Popov chose an instrumental combination that offers great amplitude of sound from a small number of performers. Flute, clarinet and bassoon cover the entire woodwind register; violin, cello and double bass cover that of the strings; and a trumpet provides the additional tonal colour of brass. The first movement, Moderato cantabile, begins with a lyrical flute melody above a pedal point on E (only towards the end of the movement does this emerge as the dominant of A minor, the parallel key of C major). A signal from the muted trumpet announces the more lively subsidiary theme, which leads straight into a sort of development. After this we arrive at the main key, C major and, after a meditative dialogue between flute and violin, the latter presents a shortened recapitulation. The movement ends, surprisingly, in A minor.
The scherzo - a merry, highly virtuoso, contrapuntal piece - begins with a trumpet fanfare in A minor; at first the music is principally reserved for the woodwind instruments. The trio is considerably slower and contains beautiful lyrical writing from the flute, violin and clarinet in turn. The reprise ends with a surprising, elegant device.
The Largo cantabile begins with a broadly conceived melody, at first from the cello, which rises up, is taken over by the violin, and then sinks back again.
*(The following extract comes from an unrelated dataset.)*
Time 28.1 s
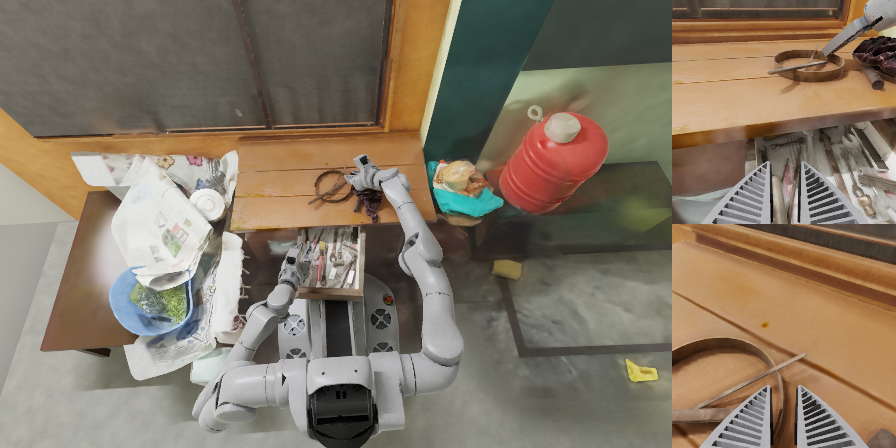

In the subsidiary section the violin plays a theme in the high register above a succession of chords from the other instruments - a lyrical passage of rare beauty that is interrupted by an interlude with strange, jazzy rhythms. The main theme appears again and, this time, is developed further - until the lyricism of the middle section is taken up again, this time serving as a coda.
The finale is a free rondo with the tempo marking Allegro energico, beginning in a metrically regular B flat major; these motoric rhythms characterise the entire movement.
The trumpet plays an extremely concise theme with an easily memorable ascending chromatic contour. The flute involves itself playfully in the action, and the theme is then taken up by the strings. A slow intermezzo follows, its theme played in turn by the flute, violin and trumpet. With the entry of the clarinet the tempo becomes slower, and via a diminuendo it comes to a halt completely. The double bass now plays the main theme, pizzicato, and a sort of development leads to the reappearance of the trumpet. A short new intermezzo is inserted and then the main theme is played by all the strings. A coda follows, with the clear aim of reestablishing the basic key of C major. This happens with plenty of aplomb, and the work ends with refreshing vigour.